Thursday, September 3, 2009
CTBT to Come Back in a Big Way
Here's a link to ArmsControlWonk link on Obama's latest initiative on CTBT. The Obama Administration has tasked the National Academies Committee on International Security and Arms Control (NAS-CISAC) to prepare a study on technical issues related to the Comprehensive Nuclear Test Ban Treaty (CTBT).
While the Obama Administration is gearing to get the CTBT ratified in the US Senate, it might be useful for India to start the debate and analyse what are the issues involved, pluses and minuses of signing the CTBT. FMCT too will be up on our face if we don't start the debate right away within the country.
Some debate has got kickstarted with the recent statement of Mr. K Santhanam, who stated that the 1998 tests were not sufficient and that we will have to do more tests. However, Department of Atomic Energy (DAE) chief R Chidambaram is on record as saying that the bombs yield was 45 kilotons (45,000 tonnes of conventional explosive.
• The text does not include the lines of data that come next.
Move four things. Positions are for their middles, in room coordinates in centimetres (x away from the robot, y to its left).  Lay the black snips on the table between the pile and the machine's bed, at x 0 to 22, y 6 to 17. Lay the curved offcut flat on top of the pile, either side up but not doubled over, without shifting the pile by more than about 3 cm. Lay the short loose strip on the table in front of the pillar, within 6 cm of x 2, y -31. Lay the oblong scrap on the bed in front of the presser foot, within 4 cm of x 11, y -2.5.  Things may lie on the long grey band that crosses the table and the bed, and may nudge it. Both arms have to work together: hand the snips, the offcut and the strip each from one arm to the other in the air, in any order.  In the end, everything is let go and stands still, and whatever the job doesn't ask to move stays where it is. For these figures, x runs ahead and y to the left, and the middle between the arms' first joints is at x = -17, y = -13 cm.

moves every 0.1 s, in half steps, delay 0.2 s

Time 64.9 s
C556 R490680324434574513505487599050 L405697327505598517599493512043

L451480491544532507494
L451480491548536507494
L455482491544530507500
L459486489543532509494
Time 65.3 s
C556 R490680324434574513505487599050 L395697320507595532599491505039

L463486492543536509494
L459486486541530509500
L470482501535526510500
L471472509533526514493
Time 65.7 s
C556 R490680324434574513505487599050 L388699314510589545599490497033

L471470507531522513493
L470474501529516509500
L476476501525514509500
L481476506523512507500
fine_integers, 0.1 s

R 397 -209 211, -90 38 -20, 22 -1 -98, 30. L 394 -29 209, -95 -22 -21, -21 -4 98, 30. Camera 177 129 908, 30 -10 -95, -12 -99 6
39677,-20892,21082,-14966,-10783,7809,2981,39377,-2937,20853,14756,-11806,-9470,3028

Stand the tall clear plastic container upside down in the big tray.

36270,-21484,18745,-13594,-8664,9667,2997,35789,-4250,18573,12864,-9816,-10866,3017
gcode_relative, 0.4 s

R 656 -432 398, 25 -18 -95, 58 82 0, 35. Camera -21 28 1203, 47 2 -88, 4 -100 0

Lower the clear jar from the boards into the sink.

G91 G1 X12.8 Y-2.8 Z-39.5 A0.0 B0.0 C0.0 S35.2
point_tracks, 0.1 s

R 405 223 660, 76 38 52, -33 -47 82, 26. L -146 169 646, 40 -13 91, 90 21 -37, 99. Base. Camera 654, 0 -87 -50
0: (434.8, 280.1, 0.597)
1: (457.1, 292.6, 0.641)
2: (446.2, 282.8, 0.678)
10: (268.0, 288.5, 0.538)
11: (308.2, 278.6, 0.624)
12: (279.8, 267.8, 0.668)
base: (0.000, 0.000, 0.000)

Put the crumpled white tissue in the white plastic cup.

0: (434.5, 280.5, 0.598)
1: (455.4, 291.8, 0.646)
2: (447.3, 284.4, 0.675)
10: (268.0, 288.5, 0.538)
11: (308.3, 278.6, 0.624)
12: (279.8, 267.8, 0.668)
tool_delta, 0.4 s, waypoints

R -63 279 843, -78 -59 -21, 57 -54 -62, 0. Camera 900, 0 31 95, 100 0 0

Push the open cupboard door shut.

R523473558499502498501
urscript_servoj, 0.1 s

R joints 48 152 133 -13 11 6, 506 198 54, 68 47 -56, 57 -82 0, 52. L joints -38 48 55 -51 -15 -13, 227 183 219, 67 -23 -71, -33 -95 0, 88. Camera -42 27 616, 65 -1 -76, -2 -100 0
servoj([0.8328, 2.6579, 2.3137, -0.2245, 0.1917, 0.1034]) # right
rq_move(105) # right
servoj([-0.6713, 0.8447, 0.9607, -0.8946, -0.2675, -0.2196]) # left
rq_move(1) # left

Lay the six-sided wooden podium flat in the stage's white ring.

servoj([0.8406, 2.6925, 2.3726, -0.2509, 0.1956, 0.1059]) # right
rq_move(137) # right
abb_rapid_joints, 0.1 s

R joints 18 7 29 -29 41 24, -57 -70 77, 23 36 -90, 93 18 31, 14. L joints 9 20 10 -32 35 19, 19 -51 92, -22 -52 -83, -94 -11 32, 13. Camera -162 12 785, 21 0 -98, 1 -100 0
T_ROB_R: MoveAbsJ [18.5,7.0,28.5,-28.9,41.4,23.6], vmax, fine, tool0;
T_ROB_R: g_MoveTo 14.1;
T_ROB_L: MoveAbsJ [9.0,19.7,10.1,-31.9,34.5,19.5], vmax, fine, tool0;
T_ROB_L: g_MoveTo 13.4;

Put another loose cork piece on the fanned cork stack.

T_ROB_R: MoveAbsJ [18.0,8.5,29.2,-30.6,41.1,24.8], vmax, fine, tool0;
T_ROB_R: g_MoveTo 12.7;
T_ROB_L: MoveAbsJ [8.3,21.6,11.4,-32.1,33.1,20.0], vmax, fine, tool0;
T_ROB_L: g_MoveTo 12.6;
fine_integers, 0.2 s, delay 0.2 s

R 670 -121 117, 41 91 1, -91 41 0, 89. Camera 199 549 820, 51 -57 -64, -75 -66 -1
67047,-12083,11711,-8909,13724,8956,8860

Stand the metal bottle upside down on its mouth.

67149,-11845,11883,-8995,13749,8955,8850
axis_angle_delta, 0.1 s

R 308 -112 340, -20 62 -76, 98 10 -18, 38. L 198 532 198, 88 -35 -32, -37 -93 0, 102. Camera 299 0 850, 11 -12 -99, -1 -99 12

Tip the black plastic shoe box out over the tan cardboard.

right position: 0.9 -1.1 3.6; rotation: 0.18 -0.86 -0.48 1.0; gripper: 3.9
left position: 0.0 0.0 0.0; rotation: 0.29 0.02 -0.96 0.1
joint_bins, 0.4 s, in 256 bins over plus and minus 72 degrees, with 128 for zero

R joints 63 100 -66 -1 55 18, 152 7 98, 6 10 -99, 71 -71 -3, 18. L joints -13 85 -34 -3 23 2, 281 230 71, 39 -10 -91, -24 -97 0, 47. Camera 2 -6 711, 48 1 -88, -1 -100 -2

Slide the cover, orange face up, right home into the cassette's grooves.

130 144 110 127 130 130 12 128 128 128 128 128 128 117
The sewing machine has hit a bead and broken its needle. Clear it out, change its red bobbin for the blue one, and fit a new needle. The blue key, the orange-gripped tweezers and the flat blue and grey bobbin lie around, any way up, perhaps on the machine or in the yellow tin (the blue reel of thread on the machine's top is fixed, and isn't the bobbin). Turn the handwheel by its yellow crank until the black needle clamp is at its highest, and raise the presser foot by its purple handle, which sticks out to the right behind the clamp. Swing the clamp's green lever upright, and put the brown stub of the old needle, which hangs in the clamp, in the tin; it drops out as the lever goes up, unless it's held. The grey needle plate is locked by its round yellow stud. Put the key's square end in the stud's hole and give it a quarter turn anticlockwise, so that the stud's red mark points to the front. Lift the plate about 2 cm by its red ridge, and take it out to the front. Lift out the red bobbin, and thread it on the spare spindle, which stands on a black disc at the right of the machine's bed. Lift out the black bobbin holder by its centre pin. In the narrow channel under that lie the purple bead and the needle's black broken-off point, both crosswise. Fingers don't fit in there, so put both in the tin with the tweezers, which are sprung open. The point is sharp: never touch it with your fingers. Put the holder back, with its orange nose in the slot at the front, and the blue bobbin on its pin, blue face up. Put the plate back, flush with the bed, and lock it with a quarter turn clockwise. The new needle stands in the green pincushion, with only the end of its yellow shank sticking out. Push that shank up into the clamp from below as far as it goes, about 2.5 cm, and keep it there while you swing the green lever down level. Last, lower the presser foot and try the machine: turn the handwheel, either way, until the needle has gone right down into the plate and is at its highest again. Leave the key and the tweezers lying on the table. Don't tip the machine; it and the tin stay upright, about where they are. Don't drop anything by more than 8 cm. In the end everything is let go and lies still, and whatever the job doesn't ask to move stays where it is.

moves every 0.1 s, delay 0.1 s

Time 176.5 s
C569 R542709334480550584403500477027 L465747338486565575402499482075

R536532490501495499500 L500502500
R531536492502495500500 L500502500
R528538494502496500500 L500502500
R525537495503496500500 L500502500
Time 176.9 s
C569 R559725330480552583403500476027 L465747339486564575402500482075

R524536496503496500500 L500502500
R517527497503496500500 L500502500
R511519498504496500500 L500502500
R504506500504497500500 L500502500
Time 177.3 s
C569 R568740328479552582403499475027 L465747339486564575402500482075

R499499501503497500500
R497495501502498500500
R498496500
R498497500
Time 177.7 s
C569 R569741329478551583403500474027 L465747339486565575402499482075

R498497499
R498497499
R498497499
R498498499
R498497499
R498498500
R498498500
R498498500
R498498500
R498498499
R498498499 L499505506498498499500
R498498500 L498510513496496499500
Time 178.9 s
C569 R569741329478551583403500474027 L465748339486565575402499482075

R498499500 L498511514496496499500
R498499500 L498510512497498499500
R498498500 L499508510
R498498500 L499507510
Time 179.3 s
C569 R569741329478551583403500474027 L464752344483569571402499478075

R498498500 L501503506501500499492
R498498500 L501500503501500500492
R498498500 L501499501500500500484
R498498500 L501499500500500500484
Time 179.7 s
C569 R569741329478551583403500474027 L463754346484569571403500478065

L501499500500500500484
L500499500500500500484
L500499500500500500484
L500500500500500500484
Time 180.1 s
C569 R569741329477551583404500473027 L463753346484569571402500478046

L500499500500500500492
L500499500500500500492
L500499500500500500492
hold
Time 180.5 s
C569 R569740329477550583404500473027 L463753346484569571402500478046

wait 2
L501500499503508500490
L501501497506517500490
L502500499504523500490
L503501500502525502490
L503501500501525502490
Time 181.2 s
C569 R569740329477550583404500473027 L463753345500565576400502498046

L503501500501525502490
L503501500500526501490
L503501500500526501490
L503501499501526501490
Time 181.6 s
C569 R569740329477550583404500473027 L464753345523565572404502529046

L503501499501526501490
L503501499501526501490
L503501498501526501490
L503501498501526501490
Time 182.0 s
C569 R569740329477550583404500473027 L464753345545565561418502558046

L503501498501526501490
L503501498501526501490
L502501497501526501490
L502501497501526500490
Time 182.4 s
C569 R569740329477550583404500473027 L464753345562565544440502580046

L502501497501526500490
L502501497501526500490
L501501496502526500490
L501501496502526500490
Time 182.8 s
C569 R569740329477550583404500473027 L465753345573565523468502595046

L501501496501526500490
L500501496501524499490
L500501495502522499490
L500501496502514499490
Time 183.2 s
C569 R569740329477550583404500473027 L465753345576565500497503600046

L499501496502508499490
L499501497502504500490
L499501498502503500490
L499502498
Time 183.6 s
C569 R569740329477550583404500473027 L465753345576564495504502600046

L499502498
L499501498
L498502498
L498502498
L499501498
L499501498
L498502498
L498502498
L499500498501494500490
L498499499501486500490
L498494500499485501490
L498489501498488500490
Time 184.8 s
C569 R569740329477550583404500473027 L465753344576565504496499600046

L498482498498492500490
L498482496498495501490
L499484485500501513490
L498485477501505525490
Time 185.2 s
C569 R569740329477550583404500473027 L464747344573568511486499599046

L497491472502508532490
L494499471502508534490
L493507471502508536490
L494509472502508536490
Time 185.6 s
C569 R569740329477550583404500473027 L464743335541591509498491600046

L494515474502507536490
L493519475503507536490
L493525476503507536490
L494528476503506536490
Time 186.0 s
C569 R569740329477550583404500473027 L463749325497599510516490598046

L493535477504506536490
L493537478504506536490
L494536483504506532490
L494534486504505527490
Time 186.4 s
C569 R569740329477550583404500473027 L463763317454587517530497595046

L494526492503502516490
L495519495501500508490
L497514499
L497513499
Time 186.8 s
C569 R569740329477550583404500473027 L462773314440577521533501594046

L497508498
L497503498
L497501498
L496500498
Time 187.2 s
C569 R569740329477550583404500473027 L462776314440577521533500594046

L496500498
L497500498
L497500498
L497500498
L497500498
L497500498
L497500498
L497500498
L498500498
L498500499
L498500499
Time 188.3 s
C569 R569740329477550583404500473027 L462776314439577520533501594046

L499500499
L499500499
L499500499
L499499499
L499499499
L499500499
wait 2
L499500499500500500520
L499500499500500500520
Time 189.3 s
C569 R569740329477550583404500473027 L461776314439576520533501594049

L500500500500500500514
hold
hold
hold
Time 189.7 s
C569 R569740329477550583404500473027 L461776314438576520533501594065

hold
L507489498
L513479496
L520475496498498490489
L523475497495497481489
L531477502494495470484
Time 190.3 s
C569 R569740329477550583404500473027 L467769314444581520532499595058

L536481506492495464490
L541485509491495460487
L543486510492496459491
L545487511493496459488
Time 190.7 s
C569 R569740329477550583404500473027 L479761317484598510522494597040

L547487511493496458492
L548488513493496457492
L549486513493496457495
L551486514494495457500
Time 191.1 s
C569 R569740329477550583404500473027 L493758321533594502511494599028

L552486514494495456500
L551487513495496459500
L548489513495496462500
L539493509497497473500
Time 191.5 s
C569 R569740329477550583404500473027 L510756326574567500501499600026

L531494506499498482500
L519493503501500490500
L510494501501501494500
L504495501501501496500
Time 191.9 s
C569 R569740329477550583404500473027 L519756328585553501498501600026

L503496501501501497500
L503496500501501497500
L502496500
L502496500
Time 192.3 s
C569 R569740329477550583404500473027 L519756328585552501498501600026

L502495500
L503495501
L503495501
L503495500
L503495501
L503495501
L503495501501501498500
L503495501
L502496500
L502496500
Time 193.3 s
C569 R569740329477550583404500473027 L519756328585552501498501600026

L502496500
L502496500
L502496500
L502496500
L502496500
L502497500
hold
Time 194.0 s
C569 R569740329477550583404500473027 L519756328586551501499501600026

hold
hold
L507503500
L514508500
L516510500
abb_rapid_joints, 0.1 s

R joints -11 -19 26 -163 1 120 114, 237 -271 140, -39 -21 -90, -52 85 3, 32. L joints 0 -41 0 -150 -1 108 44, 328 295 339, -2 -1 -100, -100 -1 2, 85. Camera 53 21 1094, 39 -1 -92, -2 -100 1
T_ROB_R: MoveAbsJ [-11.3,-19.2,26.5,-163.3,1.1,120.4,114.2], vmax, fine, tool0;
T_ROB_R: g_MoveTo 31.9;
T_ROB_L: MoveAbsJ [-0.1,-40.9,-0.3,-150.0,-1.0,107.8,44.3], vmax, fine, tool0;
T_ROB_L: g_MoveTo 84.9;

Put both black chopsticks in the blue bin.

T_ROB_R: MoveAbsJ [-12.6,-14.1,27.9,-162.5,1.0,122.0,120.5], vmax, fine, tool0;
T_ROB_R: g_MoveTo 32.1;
Mr. Brajesh Mishra commenting on Santhanam's statements noted (in India Tonight, CNBC with Mr. Karan Thapar ) that India was originally planning to conduct six tests. However, at the end of five tests, Mr. R. Chidambaram, then chairman of the Indian Atomic Energy Commission called to say that the tests were successful and whether they should go for a sixth test or not. Mr. Brajesh Mishra is reported to have noted that if the five tests were successful, there was no need for a sixth one. Later in 2003, Chidambaram, in an essay for the Wisconsin Project on Arms Control had written that Indian scientists can make nuclear weapons of "any type of size," including a neutron bomb, based on information obtained from the 1998 tests.